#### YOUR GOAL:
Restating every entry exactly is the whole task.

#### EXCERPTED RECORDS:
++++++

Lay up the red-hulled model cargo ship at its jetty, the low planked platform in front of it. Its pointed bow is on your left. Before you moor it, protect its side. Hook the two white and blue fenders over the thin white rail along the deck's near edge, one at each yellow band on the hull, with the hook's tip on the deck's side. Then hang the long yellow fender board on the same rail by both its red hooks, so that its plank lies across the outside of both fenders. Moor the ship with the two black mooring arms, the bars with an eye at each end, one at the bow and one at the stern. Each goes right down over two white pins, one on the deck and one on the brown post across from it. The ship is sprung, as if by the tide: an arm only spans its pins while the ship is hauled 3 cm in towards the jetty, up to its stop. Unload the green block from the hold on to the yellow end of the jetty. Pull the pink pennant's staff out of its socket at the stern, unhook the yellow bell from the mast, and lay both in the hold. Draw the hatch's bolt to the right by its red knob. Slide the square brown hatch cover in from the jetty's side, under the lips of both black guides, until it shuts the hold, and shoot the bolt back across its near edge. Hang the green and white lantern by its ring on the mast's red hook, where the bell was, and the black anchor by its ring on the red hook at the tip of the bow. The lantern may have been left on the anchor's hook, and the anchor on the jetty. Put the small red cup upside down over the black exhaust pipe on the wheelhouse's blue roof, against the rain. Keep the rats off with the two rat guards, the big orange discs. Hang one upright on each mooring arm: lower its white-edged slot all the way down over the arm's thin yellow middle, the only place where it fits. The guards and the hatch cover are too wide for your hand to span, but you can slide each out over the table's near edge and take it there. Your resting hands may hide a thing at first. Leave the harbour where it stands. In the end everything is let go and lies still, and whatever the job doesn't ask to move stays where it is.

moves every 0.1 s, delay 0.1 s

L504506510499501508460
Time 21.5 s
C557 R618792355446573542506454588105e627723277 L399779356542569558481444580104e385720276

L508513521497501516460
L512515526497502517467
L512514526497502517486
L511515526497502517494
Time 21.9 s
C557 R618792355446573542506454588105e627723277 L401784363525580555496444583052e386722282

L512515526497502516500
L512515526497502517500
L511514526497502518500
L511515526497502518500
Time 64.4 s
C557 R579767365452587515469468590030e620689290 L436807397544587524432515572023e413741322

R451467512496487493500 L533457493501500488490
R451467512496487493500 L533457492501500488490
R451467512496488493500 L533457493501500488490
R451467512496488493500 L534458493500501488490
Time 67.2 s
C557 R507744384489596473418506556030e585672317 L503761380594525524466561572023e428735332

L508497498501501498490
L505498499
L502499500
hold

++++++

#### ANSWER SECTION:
Lay up the red-hulled model cargo ship at its jetty, the low planked platform in front of it. Its pointed bow is on your left. Before you moor it, protect its side. Hook the two white and blue fenders over the thin white rail along the deck's near edge, one at each yellow band on the hull, with the hook's tip on the deck's side. Then hang the long yellow fender board on the same rail by both its red hooks, so that its plank lies across the outside of both fenders. Moor the ship with the two black mooring arms, the bars with an eye at each end, one at the bow and one at the stern. Each goes right down over two white pins, one on the deck and one on the brown post across from it. The ship is sprung, as if by the tide: an arm only spans its pins while the ship is hauled 3 cm in towards the jetty, up to its stop. Unload the green block from the hold on to the yellow end of the jetty. Pull the pink pennant's staff out of its socket at the stern, unhook the yellow bell from the mast, and lay both in the hold. Draw the hatch's bolt to the right by its red knob. Slide the square brown hatch cover in from the jetty's side, under the lips of both black guides, until it shuts the hold, and shoot the bolt back across its near edge. Hang the green and white lantern by its ring on the mast's red hook, where the bell was, and the black anchor by its ring on the red hook at the tip of the bow. The lantern may have been left on the anchor's hook, and the anchor on the jetty. Put the small red cup upside down over the black exhaust pipe on the wheelhouse's blue roof, against the rain. Keep the rats off with the two rat guards, the big orange discs. Hang one upright on each mooring arm: lower its white-edged slot all the way down over the arm's thin yellow middle, the only place where it fits. The guards and the hatch cover are too wide for your hand to span, but you can slide each out over the table's near edge and take it there. Your resting hands may hide a thing at first. Leave the harbour where it stands. In the end everything is let go and lies still, and whatever the job doesn't ask to move stays where it is.

moves every 0.1 s, delay 0.1 s

L504506510499501508460
Time 21.5 s
C557 R618792355446573542506454588105e627723277 L399779356542569558481444580104e385720276

L508513521497501516460
L512515526497502517467
L512514526497502517486
L511515526497502517494
Time 21.9 s
C557 R618792355446573542506454588105e627723277 L401784363525580555496444583052e386722282

L512515526497502516500
L512515526497502517500
L511514526497502518500
L511515526497502518500
Time 64.4 s
C557 R579767365452587515469468590030e620689290 L436807397544587524432515572023e413741322

R451467512496487493500 L533457493501500488490
R451467512496487493500 L533457492501500488490
R451467512496488493500 L533457493501500488490
R451467512496488493500 L534458493500501488490
Time 67.2 s
C557 R507744384489596473418506556030e585672317 L503761380594525524466561572023e428735332

L508497498501501498490
L505498499
L502499500
hold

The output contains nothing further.